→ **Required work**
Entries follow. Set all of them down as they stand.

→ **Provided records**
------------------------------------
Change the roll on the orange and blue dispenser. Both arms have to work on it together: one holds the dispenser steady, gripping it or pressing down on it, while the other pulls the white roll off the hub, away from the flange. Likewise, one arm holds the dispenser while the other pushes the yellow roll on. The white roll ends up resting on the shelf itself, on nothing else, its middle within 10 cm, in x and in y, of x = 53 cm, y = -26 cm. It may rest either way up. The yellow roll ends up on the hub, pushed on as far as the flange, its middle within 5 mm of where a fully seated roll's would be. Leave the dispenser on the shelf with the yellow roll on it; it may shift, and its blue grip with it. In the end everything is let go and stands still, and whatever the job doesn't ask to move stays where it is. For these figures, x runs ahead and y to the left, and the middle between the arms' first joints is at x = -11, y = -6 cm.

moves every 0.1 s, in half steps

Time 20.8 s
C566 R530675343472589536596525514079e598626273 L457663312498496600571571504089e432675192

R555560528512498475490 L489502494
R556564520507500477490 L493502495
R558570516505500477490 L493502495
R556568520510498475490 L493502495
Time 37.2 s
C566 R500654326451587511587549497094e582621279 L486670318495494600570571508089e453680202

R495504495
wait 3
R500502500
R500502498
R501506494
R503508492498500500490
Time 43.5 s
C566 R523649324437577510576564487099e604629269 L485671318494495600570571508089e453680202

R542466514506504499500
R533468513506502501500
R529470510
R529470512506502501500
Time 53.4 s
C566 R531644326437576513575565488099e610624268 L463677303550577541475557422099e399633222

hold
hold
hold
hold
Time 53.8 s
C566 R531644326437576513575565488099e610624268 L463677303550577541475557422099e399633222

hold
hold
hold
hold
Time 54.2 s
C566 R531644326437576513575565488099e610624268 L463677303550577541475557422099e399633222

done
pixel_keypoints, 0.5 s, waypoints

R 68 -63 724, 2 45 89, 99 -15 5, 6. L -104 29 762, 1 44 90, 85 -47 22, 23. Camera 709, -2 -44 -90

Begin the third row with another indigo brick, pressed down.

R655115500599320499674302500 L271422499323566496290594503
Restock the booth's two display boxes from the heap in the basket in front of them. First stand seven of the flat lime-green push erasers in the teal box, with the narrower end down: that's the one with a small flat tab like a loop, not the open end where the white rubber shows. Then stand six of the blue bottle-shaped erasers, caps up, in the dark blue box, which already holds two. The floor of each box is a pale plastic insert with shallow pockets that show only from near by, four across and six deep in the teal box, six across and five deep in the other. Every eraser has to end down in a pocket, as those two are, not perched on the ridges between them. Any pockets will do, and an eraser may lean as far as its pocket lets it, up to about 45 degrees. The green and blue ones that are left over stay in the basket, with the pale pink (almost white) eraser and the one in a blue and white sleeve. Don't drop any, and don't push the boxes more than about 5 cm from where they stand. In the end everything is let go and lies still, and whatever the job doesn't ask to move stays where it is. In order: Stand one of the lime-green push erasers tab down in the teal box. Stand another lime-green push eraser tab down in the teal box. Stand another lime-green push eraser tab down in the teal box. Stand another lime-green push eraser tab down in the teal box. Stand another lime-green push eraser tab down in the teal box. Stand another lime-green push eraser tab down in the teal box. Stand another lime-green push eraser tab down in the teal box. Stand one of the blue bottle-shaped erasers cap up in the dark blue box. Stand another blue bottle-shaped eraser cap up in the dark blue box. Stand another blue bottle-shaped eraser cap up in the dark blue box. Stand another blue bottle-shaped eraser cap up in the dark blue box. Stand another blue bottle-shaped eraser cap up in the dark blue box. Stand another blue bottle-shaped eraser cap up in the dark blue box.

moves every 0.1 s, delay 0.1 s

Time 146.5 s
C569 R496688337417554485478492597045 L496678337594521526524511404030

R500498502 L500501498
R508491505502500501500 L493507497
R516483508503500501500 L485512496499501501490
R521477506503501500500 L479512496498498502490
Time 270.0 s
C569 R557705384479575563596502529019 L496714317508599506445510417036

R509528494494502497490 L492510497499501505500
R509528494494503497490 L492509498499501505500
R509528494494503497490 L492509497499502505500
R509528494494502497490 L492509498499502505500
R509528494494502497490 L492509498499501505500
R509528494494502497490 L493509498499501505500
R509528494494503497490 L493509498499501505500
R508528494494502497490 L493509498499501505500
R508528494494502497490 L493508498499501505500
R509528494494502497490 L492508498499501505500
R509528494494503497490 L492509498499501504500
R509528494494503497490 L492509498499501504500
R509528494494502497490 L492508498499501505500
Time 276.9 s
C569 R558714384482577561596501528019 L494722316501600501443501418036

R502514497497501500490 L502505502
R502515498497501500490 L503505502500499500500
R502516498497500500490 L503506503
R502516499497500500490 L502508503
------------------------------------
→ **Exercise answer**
Change the roll on the orange and blue dispenser. Both arms have to work on it together: one holds the dispenser steady, gripping it or pressing down on it, while the other pulls the white roll off the hub, away from the flange. Likewise, one arm holds the dispenser while the other pushes the yellow roll on. The white roll ends up resting on the shelf itself, on nothing else, its middle within 10 cm, in x and in y, of x = 53 cm, y = -26 cm. It may rest either way up. The yellow roll ends up on the hub, pushed on as far as the flange, its middle within 5 mm of where a fully seated roll's would be. Leave the dispenser on the shelf with the yellow roll on it; it may shift, and its blue grip with it. In the end everything is let go and stands still, and whatever the job doesn't ask to move stays where it is. For these figures, x runs ahead and y to the left, and the middle between the arms' first joints is at x = -11, y = -6 cm.

moves every 0.1 s, in half steps

Time 20.8 s
C566 R530675343472589536596525514079e598626273 L457663312498496600571571504089e432675192

R555560528512498475490 L489502494
R556564520507500477490 L493502495
R558570516505500477490 L493502495
R556568520510498475490 L493502495
Time 37.2 s
C566 R500654326451587511587549497094e582621279 L486670318495494600570571508089e453680202

R495504495
wait 3
R500502500
R500502498
R501506494
R503508492498500500490
Time 43.5 s
C566 R523649324437577510576564487099e604629269 L485671318494495600570571508089e453680202

R542466514506504499500
R533468513506502501500
R529470510
R529470512506502501500
Time 53.4 s
C566 R531644326437576513575565488099e610624268 L463677303550577541475557422099e399633222

hold
hold
hold
hold
Time 53.8 s
C566 R531644326437576513575565488099e610624268 L463677303550577541475557422099e399633222

hold
hold
hold
hold
Time 54.2 s
C566 R531644326437576513575565488099e610624268 L463677303550577541475557422099e399633222

done
pixel_keypoints, 0.5 s, waypoints

R 68 -63 724, 2 45 89, 99 -15 5, 6. L -104 29 762, 1 44 90, 85 -47 22, 23. Camera 709, -2 -44 -90

Begin the third row with another indigo brick, pressed down.

R655115500599320499674302500 L271422499323566496290594503
Restock the booth's two display boxes from the heap in the basket in front of them. First stand seven of the flat lime-green push erasers in the teal box, with the narrower end down: that's the one with a small flat tab like a loop, not the open end where the white rubber shows. Then stand six of the blue bottle-shaped erasers, caps up, in the dark blue box, which already holds two. The floor of each box is a pale plastic insert with shallow pockets that show only from near by, four across and six deep in the teal box, six across and five deep in the other. Every eraser has to end down in a pocket, as those two are, not perched on the ridges between them. Any pockets will do, and an eraser may lean as far as its pocket lets it, up to about 45 degrees. The green and blue ones that are left over stay in the basket, with the pale pink (almost white) eraser and the one in a blue and white sleeve. Don't drop any, and don't push the boxes more than about 5 cm from where they stand. In the end everything is let go and lies still, and whatever the job doesn't ask to move stays where it is. In order: Stand one of the lime-green push erasers tab down in the teal box. Stand another lime-green push eraser tab down in the teal box. Stand another lime-green push eraser tab down in the teal box. Stand another lime-green push eraser tab down in the teal box. Stand another lime-green push eraser tab down in the teal box. Stand another lime-green push eraser tab down in the teal box. Stand another lime-green push eraser tab down in the teal box. Stand one of the blue bottle-shaped erasers cap up in the dark blue box. Stand another blue bottle-shaped eraser cap up in the dark blue box. Stand another blue bottle-shaped eraser cap up in the dark blue box. Stand another blue bottle-shaped eraser cap up in the dark blue box. Stand another blue bottle-shaped eraser cap up in the dark blue box. Stand another blue bottle-shaped eraser cap up in the dark blue box.

moves every 0.1 s, delay 0.1 s

Time 146.5 s
C569 R496688337417554485478492597045 L496678337594521526524511404030

R500498502 L500501498
R508491505502500501500 L493507497
R516483508503500501500 L485512496499501501490
R521477506503501500500 L479512496498498502490
Time 270.0 s
C569 R557705384479575563596502529019 L496714317508599506445510417036

R509528494494502497490 L492510497499501505500
R509528494494503497490 L492509498499501505500
R509528494494503497490 L492509497499502505500
R509528494494502497490 L492509498499502505500
R509528494494502497490 L492509498499501505500
R509528494494502497490 L493509498499501505500
R509528494494503497490 L493509498499501505500
R508528494494502497490 L493509498499501505500
R508528494494502497490 L493508498499501505500
R509528494494502497490 L492508498499501505500
R509528494494503497490 L492509498499501504500
R509528494494503497490 L492509498499501504500
R509528494494502497490 L492508498499501505500
Time 276.9 s
C569 R558714384482577561596501528019 L494722316501600501443501418036

R502514497497501500490 L502505502
R502515498497501500490 L503505502500499500500
R502516498497500500490 L503506503
R502516499497500500490 L502508503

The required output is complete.